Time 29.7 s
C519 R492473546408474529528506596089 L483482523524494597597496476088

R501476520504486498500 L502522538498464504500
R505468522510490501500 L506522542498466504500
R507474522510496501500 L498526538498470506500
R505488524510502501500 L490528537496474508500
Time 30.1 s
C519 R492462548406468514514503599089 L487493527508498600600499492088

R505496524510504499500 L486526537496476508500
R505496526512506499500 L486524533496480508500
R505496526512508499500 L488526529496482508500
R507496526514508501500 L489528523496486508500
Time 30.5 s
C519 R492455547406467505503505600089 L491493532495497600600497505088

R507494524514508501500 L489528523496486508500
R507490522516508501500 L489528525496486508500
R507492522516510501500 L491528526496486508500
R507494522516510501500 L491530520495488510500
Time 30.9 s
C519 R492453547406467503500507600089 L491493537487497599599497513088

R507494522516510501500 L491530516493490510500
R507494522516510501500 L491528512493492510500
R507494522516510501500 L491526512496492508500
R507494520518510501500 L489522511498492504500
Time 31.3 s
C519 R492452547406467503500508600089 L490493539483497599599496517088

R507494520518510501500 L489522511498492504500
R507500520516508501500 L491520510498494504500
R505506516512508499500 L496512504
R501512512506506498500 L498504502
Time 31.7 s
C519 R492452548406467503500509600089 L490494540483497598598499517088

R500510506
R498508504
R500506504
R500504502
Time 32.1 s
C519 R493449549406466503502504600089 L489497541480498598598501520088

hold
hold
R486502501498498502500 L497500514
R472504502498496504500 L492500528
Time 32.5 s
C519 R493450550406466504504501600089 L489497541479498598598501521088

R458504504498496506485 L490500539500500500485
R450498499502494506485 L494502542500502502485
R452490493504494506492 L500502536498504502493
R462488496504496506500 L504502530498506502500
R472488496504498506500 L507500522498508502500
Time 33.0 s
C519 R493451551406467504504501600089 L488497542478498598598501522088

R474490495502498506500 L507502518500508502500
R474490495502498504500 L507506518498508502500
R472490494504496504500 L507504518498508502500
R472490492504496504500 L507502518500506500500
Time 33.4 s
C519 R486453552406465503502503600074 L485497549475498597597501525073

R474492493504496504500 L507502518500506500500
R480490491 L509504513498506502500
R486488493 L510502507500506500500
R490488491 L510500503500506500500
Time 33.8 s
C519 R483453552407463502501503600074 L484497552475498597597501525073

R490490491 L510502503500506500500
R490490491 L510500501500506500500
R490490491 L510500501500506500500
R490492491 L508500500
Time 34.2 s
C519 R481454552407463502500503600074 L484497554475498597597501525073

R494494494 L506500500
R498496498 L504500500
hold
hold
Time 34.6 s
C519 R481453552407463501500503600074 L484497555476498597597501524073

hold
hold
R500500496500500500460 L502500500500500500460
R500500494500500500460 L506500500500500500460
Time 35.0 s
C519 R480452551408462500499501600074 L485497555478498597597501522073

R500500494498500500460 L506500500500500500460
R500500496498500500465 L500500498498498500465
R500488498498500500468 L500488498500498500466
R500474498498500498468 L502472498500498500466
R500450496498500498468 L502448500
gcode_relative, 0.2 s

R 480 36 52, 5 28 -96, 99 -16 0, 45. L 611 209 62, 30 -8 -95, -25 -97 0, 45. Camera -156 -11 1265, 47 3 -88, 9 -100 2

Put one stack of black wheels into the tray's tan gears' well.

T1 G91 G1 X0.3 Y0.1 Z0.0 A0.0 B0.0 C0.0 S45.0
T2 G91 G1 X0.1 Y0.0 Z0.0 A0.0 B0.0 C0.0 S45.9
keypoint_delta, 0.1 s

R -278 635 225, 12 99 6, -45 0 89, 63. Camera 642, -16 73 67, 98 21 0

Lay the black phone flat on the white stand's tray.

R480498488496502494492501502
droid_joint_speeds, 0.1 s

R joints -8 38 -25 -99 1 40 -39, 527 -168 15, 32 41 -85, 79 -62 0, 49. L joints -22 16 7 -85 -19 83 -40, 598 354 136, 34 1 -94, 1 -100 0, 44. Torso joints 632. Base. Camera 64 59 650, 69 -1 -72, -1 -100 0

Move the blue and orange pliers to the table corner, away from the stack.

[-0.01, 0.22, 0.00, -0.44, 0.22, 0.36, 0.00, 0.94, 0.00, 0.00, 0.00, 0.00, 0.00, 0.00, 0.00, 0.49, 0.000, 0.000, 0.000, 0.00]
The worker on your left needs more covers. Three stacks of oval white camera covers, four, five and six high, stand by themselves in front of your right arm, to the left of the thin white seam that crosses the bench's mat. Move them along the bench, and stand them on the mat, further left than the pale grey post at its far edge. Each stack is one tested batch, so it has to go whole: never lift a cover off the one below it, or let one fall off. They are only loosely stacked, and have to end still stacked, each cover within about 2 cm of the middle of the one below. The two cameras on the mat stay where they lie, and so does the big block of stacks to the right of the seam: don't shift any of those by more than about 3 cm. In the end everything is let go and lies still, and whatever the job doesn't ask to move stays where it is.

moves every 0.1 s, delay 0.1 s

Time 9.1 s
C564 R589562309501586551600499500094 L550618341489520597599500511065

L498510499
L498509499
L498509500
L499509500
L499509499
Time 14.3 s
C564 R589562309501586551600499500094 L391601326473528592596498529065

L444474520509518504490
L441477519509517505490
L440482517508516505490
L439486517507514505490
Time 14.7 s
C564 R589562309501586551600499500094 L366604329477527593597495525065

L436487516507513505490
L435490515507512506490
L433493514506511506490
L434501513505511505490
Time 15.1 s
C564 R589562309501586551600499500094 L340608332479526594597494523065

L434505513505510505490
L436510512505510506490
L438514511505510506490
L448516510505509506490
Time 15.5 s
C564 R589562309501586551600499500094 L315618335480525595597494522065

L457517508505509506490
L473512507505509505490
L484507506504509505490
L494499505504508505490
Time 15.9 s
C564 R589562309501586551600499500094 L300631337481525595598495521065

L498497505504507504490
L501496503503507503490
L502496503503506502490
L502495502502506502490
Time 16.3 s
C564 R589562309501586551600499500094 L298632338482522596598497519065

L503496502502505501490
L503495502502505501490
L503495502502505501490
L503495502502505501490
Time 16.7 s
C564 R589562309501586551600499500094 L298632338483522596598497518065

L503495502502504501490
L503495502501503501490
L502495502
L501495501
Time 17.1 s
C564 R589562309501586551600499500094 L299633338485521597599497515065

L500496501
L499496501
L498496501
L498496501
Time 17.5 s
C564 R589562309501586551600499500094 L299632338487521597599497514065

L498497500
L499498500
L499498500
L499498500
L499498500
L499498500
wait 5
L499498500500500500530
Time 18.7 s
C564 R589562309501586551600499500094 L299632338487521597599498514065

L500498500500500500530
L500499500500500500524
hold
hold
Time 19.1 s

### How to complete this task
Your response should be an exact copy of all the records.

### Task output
Time 29.7 s
C519 R492473546408474529528506596089 L483482523524494597597496476088

R501476520504486498500 L502522538498464504500
R505468522510490501500 L506522542498466504500
R507474522510496501500 L498526538498470506500
R505488524510502501500 L490528537496474508500
Time 30.1 s
C519 R492462548406468514514503599089 L487493527508498600600499492088

R505496524510504499500 L486526537496476508500
R505496526512506499500 L486524533496480508500
R505496526512508499500 L488526529496482508500
R507496526514508501500 L489528523496486508500
Time 30.5 s
C519 R492455547406467505503505600089 L491493532495497600600497505088

R507494524514508501500 L489528523496486508500
R507490522516508501500 L489528525496486508500
R507492522516510501500 L491528526496486508500
R507494522516510501500 L491530520495488510500
Time 30.9 s
C519 R492453547406467503500507600089 L491493537487497599599497513088

R507494522516510501500 L491530516493490510500
R507494522516510501500 L491528512493492510500
R507494522516510501500 L491526512496492508500
R507494520518510501500 L489522511498492504500
Time 31.3 s
C519 R492452547406467503500508600089 L490493539483497599599496517088

R507494520518510501500 L489522511498492504500
R507500520516508501500 L491520510498494504500
R505506516512508499500 L496512504
R501512512506506498500 L498504502
Time 31.7 s
C519 R492452548406467503500509600089 L490494540483497598598499517088

R500510506
R498508504
R500506504
R500504502
Time 32.1 s
C519 R493449549406466503502504600089 L489497541480498598598501520088

hold
hold
R486502501498498502500 L497500514
R472504502498496504500 L492500528
Time 32.5 s
C519 R493450550406466504504501600089 L489497541479498598598501521088

R458504504498496506485 L490500539500500500485
R450498499502494506485 L494502542500502502485
R452490493504494506492 L500502536498504502493
R462488496504496506500 L504502530498506502500
R472488496504498506500 L507500522498508502500
Time 33.0 s
C519 R493451551406467504504501600089 L488497542478498598598501522088

R474490495502498506500 L507502518500508502500
R474490495502498504500 L507506518498508502500
R472490494504496504500 L507504518498508502500
R472490492504496504500 L507502518500506500500
Time 33.4 s
C519 R486453552406465503502503600074 L485497549475498597597501525073

R474492493504496504500 L507502518500506500500
R480490491 L509504513498506502500
R486488493 L510502507500506500500
R490488491 L510500503500506500500
Time 33.8 s
C519 R483453552407463502501503600074 L484497552475498597597501525073

R490490491 L510502503500506500500
R490490491 L510500501500506500500
R490490491 L510500501500506500500
R490492491 L508500500
Time 34.2 s
C519 R481454552407463502500503600074 L484497554475498597597501525073

R494494494 L506500500
R498496498 L504500500
hold
hold
Time 34.6 s
C519 R481453552407463501500503600074 L484497555476498597597501524073

hold
hold
R500500496500500500460 L502500500500500500460
R500500494500500500460 L506500500500500500460
Time 35.0 s
C519 R480452551408462500499501600074 L485497555478498597597501522073

R500500494498500500460 L506500500500500500460
R500500496498500500465 L500500498498498500465
R500488498498500500468 L500488498500498500466
R500474498498500498468 L502472498500498500466
R500450496498500498468 L502448500
gcode_relative, 0.2 s

R 480 36 52, 5 28 -96, 99 -16 0, 45. L 611 209 62, 30 -8 -95, -25 -97 0, 45. Camera -156 -11 1265, 47 3 -88, 9 -100 2

Put one stack of black wheels into the tray's tan gears' well.

T1 G91 G1 X0.3 Y0.1 Z0.0 A0.0 B0.0 C0.0 S45.0
T2 G91 G1 X0.1 Y0.0 Z0.0 A0.0 B0.0 C0.0 S45.9
keypoint_delta, 0.1 s

R -278 635 225, 12 99 6, -45 0 89, 63. Camera 642, -16 73 67, 98 21 0

Lay the black phone flat on the white stand's tray.

R480498488496502494492501502
droid_joint_speeds, 0.1 s

R joints -8 38 -25 -99 1 40 -39, 527 -168 15, 32 41 -85, 79 -62 0, 49. L joints -22 16 7 -85 -19 83 -40, 598 354 136, 34 1 -94, 1 -100 0, 44. Torso joints 632. Base. Camera 64 59 650, 69 -1 -72, -1 -100 0

Move the blue and orange pliers to the table corner, away from the stack.

[-0.01, 0.22, 0.00, -0.44, 0.22, 0.36, 0.00, 0.94, 0.00, 0.00, 0.00, 0.00, 0.00, 0.00, 0.00, 0.49, 0.000, 0.000, 0.000, 0.00]
The worker on your left needs more covers. Three stacks of oval white camera covers, four, five and six high, stand by themselves in front of your right arm, to the left of the thin white seam that crosses the bench's mat. Move them along the bench, and stand them on the mat, further left than the pale grey post at its far edge. Each stack is one tested batch, so it has to go whole: never lift a cover off the one below it, or let one fall off. They are only loosely stacked, and have to end still stacked, each cover within about 2 cm of the middle of the one below. The two cameras on the mat stay where they lie, and so does the big block of stacks to the right of the seam: don't shift any of those by more than about 3 cm. In the end everything is let go and lies still, and whatever the job doesn't ask to move stays where it is.

moves every 0.1 s, delay 0.1 s

Time 9.1 s
C564 R589562309501586551600499500094 L550618341489520597599500511065

L498510499
L498509499
L498509500
L499509500
L499509499
Time 14.3 s
C564 R589562309501586551600499500094 L391601326473528592596498529065

L444474520509518504490
L441477519509517505490
L440482517508516505490
L439486517507514505490
Time 14.7 s
C564 R589562309501586551600499500094 L366604329477527593597495525065

L436487516507513505490
L435490515507512506490
L433493514506511506490
L434501513505511505490
Time 15.1 s
C564 R589562309501586551600499500094 L340608332479526594597494523065

L434505513505510505490
L436510512505510506490
L438514511505510506490
L448516510505509506490
Time 15.5 s
C564 R589562309501586551600499500094 L315618335480525595597494522065

L457517508505509506490
L473512507505509505490
L484507506504509505490
L494499505504508505490
Time 15.9 s
C564 R589562309501586551600499500094 L300631337481525595598495521065

L498497505504507504490
L501496503503507503490
L502496503503506502490
L502495502502506502490
Time 16.3 s
C564 R589562309501586551600499500094 L298632338482522596598497519065

L503496502502505501490
L503495502502505501490
L503495502502505501490
L503495502502505501490
Time 16.7 s
C564 R589562309501586551600499500094 L298632338483522596598497518065

L503495502502504501490
L503495502501503501490
L502495502
L501495501
Time 17.1 s
C564 R589562309501586551600499500094 L299633338485521597599497515065

L500496501
L499496501
L498496501
L498496501
Time 17.5 s
C564 R589562309501586551600499500094 L299632338487521597599497514065

L498497500
L499498500
L499498500
L499498500
L499498500
L499498500
wait 5
L499498500500500500530
Time 18.7 s
C564 R589562309501586551600499500094 L299632338487521597599498514065

L500498500500500500530
L500499500500500500524
hold
hold
Time 19.1 s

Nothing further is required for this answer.